The HiDEF-seq technique was shown to detect double mutations with extremely high accuracy, with an estimate of one registration error per 100 trillion base pairs analyzed. Furthermore, HiDEF-seq detected changes in the DNA letter code while they were present in only one of the two DNA strands, before permanent double-stranded mutations were made.

“Our new HiDEF-seq sequencing technique allows us to see the earliest fingerprints of molecular changes in DNA when the changes are only in single strands of DNA,” said senior study author Gilad Evrony, MD, Ph.D., a core member of the Center for Human Genetics and Genomics at NYU’s Grossman School of Medicine.

Because people with cancer-related genetic syndromes are known to have higher rates of mutations in their cells than the cells of people without a predisposition to cancer, the researchers began their experiments by describing the DNA changes in healthy cells from people with these syndromes.

Specifically, the investigators worked with healthy cells from people with polymerase chain reaction-associated polyposis (PPAP), an inherited condition associated with an increased risk of colorectal cancer, and congenital mismatch repair deficiency (CMMRD), a other hereditary condition that increases the likelihood of certain types of cancer. in children.

Using HiDEF-seq, the researchers found a greater number of single-strand DNA changes in their cells, such as a T paired with a C instead of the original G paired with a C , than in the cells of people who had neither. the syndrome. Furthermore, the pattern of these single-strand changes was similar to the pattern observed in double-stranded DNA mutations for people with both syndromes.

Subsequent experiments were performed on human spermatozoa, which are known to have among the lowest double mutation rates of any human cell type.

The researchers found that the pattern of chemical damage, called cytosine deamination, observed by HiDEF-seq in single DNA strands in sperm closely matched the damage observed in deliberately heat-damaged blood DNA. This, the researchers say, suggests that the two models of chemical DNA damage, one natural and the other induced, occur through a similar process.

“Our study lays the foundation for using the HiDEF-seq technique in future experiments to transform our understanding of how DNA damage and mutations arise,” said Evrony, who is also an assistant professor in the Department of Pediatrics and the Department of Neuroscience and Physiology. at NYU Grossman School of Medicine.

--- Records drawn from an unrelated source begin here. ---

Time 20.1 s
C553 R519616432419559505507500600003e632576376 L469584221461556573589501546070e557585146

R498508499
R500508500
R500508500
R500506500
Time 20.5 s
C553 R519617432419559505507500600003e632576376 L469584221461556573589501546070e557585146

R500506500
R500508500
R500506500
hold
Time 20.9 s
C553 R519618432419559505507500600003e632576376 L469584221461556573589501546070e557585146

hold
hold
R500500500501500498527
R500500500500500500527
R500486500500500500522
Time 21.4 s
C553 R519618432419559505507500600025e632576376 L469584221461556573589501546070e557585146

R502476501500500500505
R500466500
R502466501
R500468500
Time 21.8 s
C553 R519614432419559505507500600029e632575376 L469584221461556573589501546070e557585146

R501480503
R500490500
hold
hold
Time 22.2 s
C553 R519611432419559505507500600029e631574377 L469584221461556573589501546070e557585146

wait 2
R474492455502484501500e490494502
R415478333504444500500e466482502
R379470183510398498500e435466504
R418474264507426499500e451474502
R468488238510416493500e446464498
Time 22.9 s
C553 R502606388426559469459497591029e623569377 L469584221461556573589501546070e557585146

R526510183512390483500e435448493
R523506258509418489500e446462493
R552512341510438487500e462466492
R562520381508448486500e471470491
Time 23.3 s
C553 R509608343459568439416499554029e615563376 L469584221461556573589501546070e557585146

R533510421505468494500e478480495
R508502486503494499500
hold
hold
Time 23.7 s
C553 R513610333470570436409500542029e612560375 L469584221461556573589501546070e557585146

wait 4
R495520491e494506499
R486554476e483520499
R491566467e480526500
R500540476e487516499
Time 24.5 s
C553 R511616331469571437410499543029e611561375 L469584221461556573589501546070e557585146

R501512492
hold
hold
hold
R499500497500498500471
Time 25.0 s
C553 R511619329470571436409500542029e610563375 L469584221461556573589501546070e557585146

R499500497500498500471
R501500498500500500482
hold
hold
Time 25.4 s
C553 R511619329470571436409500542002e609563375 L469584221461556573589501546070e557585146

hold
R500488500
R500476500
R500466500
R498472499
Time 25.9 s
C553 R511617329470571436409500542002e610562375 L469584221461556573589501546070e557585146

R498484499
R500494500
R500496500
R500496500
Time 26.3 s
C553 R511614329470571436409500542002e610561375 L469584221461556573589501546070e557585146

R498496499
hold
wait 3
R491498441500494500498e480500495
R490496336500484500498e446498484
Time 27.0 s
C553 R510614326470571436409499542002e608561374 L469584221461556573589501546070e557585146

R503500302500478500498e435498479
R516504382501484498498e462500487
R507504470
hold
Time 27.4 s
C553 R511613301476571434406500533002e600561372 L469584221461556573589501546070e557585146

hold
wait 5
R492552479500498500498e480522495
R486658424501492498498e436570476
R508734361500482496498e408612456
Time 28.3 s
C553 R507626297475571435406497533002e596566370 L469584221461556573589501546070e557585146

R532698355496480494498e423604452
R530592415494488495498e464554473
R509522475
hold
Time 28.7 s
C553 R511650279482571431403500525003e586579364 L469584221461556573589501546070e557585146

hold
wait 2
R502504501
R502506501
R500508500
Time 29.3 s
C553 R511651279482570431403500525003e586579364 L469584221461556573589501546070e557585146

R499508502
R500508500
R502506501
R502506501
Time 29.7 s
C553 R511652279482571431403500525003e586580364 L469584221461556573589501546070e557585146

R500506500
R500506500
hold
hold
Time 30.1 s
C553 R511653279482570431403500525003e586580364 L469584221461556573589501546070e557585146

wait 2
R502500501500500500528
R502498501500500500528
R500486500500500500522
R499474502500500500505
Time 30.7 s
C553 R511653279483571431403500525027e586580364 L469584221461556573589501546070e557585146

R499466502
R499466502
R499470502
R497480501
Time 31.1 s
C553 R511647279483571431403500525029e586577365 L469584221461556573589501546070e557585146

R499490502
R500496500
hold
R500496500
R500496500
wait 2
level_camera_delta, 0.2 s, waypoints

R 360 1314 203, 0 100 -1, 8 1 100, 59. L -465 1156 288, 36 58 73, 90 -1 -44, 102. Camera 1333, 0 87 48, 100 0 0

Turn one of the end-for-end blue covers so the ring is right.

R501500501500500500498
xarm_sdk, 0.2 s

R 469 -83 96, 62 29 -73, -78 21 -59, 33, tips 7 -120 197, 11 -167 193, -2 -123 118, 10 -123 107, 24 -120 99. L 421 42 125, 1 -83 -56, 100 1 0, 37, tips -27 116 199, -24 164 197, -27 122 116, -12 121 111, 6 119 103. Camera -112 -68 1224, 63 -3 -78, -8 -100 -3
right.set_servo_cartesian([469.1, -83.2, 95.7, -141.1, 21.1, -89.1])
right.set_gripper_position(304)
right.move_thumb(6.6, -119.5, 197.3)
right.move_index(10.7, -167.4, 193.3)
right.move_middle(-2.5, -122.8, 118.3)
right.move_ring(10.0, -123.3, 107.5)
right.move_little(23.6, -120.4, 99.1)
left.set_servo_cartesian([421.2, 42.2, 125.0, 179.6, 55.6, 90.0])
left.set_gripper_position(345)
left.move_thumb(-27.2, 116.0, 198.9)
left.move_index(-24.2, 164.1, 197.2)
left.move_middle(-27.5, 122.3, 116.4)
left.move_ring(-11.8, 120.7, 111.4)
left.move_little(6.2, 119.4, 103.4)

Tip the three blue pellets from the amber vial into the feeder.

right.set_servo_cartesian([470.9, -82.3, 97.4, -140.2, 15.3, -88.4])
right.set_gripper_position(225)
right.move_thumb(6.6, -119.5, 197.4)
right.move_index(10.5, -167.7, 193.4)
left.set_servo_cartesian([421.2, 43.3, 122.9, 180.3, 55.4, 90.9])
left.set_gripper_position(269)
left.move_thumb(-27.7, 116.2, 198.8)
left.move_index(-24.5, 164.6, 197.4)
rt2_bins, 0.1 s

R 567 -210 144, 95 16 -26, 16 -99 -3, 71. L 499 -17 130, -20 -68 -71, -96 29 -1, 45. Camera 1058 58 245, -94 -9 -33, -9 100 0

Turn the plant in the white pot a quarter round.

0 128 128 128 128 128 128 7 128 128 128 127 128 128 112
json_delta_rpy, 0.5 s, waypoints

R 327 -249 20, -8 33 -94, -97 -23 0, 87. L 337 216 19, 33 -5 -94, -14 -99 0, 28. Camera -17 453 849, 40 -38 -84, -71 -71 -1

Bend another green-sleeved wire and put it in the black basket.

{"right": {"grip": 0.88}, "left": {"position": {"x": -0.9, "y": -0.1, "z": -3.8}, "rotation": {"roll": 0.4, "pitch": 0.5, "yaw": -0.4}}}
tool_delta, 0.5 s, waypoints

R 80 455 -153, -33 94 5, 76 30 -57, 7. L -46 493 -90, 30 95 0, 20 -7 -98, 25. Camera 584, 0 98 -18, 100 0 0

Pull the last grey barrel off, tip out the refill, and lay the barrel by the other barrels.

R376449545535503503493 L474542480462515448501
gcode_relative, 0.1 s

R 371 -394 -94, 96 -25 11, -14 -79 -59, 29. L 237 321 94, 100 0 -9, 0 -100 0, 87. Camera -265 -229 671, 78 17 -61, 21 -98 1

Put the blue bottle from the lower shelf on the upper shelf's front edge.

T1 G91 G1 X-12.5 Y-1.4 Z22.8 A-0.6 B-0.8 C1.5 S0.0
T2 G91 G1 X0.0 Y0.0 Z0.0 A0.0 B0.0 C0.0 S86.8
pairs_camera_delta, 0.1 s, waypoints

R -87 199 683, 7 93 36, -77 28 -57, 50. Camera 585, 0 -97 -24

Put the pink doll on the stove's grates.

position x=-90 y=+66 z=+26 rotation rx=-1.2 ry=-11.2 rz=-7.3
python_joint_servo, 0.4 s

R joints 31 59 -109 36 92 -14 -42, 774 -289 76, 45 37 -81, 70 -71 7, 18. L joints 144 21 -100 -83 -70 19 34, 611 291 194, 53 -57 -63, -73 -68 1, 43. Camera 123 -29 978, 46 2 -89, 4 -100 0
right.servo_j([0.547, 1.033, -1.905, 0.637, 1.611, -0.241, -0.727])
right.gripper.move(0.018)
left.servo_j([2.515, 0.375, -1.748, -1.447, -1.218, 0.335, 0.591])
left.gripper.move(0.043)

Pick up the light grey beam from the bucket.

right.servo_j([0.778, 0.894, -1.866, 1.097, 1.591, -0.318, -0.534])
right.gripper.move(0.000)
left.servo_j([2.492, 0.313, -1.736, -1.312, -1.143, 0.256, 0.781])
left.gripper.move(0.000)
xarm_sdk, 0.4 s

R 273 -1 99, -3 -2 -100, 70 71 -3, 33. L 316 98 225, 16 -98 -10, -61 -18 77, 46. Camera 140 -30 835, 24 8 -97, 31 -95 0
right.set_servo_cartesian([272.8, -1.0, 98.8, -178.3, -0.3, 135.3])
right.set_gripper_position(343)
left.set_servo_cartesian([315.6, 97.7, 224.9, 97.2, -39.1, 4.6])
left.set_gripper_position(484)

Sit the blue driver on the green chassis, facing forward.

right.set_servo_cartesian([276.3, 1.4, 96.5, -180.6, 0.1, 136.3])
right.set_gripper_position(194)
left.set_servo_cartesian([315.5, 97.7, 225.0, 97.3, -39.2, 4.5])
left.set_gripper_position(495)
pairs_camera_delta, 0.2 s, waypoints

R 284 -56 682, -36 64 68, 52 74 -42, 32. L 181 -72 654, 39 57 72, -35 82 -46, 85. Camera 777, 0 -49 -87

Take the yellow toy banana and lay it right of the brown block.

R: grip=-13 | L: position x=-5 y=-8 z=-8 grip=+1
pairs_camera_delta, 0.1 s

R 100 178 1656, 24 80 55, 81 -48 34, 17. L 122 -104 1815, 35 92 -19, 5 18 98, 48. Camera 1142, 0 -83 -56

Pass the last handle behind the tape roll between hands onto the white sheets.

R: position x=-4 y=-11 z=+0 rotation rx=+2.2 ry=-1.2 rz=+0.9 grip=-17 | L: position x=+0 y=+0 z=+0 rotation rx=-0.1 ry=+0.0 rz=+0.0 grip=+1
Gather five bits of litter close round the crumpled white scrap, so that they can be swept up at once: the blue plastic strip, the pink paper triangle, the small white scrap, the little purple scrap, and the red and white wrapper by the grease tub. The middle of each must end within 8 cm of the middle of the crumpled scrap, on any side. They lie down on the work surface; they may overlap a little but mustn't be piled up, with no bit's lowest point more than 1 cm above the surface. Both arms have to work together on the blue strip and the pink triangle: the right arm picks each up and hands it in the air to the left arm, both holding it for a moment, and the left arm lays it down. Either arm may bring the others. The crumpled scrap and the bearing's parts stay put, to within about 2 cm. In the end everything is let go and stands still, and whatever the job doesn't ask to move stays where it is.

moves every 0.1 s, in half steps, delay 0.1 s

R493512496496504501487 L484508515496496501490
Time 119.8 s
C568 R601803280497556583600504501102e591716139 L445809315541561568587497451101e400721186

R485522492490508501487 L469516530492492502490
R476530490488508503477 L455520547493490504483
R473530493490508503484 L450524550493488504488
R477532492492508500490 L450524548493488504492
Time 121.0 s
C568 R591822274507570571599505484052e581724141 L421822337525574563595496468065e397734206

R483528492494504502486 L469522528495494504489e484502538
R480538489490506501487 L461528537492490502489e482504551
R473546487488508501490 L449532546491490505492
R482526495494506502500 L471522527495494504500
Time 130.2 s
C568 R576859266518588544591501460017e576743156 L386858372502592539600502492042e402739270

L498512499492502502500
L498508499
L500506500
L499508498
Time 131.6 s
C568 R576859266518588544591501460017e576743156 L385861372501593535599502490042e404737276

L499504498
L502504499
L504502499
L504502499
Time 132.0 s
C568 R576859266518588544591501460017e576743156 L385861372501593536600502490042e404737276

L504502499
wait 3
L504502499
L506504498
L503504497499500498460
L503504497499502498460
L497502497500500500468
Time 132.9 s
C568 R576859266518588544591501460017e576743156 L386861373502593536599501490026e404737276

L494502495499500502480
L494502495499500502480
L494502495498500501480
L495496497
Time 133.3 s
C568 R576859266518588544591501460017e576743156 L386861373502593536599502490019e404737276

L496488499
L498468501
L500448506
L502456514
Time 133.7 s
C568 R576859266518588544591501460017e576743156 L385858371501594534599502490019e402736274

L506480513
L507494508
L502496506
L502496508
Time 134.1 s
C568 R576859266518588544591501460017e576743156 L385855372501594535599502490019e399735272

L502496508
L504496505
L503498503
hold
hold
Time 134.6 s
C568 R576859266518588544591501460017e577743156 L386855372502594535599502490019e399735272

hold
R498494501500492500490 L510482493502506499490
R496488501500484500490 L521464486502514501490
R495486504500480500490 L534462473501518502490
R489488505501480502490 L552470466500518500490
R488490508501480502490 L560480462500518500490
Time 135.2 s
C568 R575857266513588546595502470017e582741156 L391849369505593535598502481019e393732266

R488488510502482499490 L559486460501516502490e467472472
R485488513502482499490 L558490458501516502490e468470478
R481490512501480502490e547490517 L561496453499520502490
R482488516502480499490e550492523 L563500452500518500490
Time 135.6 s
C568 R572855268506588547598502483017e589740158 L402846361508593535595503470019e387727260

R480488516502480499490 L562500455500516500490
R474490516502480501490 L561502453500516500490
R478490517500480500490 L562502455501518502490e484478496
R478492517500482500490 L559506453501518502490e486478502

Single-strand changes in DNA occur constantly as cells divide and multiply, and while layers of repair mechanisms regulate most changes, some slip through and become mutations.

“Our long-term goal is to use HiDEF-seq to create a comprehensive catalog of single-strand DNA mismatch and damage patterns that will help explain known patterns of double-strand mutations,” said Evrony.

“In the future, we hope to combine profiling of single-strand DNA lesions, as obtained by HiDEF-seq, with double-stranded mutations resulting from lesions to better understand and monitor the day-to-day effects on DNA from exposures environmental.”

Geneticists estimate that there are approximately 12 billion bases, or individual letters of DNA, that can be damaged or mismatched in each human cell, as there are two copies of the genetic code, with one copy inherited from each parent.

Each of these copies consists of a double-stranded DNA spanning 3 billion base pairs. Evrony says that every base position in the genetic code is likely to be damaged or mutated at some point during an individual’s life in at least some cells.